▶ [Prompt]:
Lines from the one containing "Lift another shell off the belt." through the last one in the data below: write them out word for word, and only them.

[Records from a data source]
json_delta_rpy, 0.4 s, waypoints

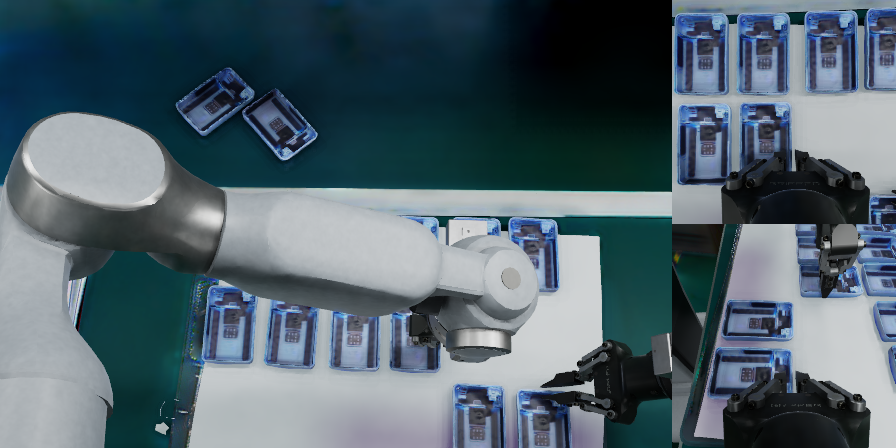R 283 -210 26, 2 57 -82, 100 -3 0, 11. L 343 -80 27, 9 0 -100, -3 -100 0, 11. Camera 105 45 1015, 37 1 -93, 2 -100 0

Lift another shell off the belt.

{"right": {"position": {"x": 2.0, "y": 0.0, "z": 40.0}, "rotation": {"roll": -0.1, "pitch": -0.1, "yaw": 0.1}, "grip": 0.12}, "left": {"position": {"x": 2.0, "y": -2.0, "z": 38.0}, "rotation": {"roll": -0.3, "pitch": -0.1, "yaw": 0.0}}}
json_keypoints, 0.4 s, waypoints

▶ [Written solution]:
Lift another shell off the belt.

{"right": {"position": {"x": 2.0, "y": 0.0, "z": 40.0}, "rotation": {"roll": -0.1, "pitch": -0.1, "yaw": 0.1}, "grip": 0.12}, "left": {"position": {"x": 2.0, "y": -2.0, "z": 38.0}, "rotation": {"roll": -0.3, "pitch": -0.1, "yaw": 0.0}}}
json_keypoints, 0.4 s, waypoints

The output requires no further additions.